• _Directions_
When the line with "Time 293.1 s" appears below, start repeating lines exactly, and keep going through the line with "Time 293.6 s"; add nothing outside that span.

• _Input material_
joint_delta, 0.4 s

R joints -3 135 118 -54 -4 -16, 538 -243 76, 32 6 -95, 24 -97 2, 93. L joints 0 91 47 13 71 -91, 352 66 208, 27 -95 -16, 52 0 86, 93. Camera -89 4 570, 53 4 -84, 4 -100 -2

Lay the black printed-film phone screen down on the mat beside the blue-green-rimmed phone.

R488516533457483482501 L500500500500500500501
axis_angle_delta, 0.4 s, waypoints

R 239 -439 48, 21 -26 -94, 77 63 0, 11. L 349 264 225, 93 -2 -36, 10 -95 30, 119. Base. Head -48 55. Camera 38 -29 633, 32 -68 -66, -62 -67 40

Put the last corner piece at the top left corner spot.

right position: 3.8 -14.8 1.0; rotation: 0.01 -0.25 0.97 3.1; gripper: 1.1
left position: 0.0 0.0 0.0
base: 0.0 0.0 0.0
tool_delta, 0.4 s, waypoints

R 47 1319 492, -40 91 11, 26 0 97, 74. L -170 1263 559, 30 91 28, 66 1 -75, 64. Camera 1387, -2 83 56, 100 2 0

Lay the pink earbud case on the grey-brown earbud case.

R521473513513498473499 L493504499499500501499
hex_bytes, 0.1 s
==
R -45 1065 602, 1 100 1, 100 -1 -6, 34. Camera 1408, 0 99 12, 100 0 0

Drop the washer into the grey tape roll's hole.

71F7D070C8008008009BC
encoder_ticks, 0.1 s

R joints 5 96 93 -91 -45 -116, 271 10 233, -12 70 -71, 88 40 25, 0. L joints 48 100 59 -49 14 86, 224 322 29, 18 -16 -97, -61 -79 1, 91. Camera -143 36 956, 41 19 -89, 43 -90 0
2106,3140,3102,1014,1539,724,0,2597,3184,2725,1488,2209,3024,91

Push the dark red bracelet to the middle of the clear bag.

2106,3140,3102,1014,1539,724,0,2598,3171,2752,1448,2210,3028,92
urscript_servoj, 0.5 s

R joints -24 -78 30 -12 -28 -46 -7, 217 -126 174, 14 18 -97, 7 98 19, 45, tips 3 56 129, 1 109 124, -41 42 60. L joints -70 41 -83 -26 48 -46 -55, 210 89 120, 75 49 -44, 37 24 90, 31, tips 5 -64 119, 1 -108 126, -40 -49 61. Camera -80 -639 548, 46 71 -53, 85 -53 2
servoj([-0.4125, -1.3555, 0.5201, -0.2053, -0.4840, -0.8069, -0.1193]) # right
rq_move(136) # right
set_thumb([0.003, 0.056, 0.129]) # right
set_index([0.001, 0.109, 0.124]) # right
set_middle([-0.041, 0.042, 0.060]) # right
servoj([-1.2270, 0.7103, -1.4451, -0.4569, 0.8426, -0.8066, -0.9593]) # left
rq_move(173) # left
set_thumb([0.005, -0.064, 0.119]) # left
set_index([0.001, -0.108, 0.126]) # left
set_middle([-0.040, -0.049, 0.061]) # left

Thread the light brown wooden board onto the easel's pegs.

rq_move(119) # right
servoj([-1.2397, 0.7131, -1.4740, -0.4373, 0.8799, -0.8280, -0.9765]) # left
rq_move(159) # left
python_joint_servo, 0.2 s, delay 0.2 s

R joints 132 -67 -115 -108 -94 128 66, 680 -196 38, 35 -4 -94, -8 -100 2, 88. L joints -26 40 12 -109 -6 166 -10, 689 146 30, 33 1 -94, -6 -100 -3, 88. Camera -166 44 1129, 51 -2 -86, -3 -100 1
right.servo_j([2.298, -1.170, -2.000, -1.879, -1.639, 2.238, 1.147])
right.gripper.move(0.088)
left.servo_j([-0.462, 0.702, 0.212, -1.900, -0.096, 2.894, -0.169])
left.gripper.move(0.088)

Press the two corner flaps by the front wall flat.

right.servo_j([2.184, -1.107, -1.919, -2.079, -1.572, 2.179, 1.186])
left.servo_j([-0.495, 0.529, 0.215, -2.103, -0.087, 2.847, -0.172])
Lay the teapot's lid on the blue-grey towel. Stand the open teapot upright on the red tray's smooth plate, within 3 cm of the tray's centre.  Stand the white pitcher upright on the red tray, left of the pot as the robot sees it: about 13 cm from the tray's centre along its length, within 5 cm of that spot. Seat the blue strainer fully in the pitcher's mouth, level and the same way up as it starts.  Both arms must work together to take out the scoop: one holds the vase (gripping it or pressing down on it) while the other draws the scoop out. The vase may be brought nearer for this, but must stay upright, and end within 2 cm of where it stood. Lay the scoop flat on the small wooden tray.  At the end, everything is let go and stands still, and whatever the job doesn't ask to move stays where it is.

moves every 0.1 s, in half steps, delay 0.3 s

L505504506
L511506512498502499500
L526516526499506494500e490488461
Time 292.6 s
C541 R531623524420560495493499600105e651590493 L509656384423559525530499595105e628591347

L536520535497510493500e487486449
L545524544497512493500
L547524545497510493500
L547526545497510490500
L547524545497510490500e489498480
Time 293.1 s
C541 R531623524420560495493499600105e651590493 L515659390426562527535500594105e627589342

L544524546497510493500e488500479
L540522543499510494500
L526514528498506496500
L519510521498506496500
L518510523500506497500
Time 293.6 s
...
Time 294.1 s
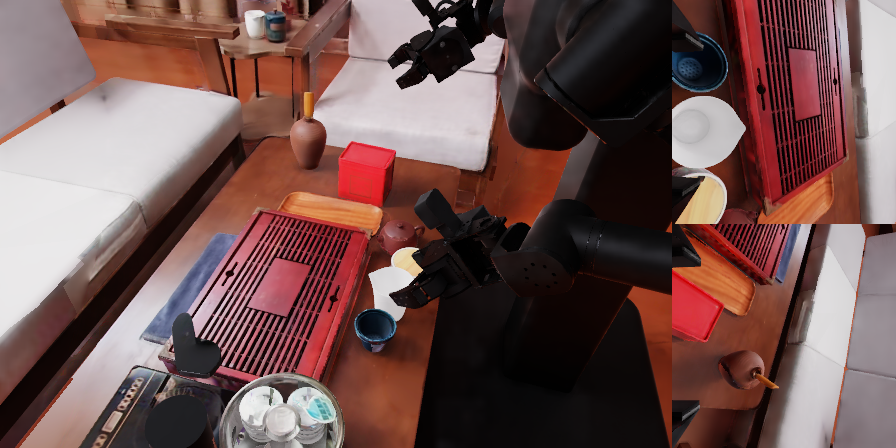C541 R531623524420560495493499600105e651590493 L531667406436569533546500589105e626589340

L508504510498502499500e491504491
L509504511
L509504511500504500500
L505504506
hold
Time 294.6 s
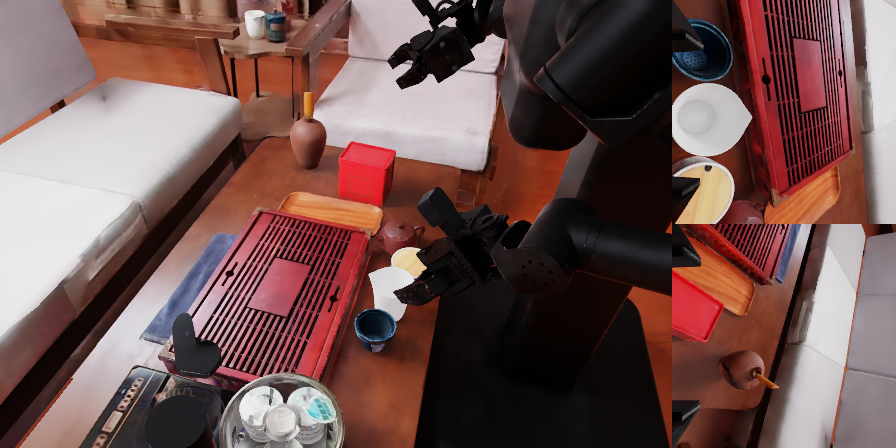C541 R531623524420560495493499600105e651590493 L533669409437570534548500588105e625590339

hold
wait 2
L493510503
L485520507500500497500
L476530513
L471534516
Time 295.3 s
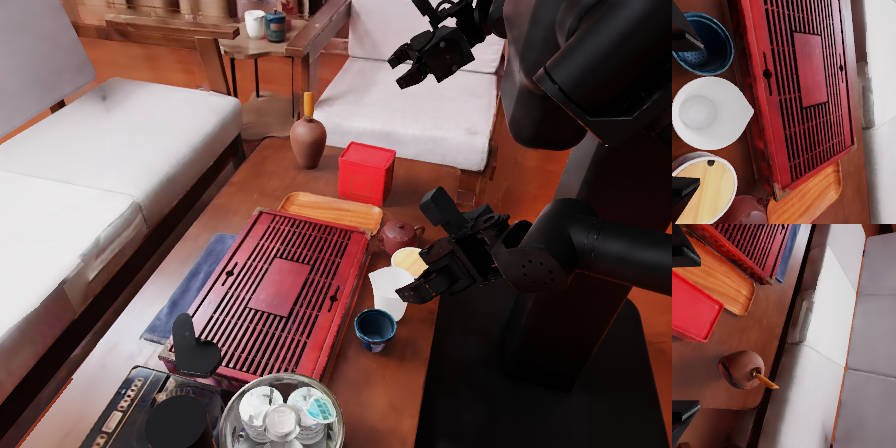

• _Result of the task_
Time 293.1 s
C541 R531623524420560495493499600105e651590493 L515659390426562527535500594105e627589342

L544524546497510493500e488500479
L540522543499510494500
L526514528498506496500
L519510521498506496500
L518510523500506497500
Time 293.6 s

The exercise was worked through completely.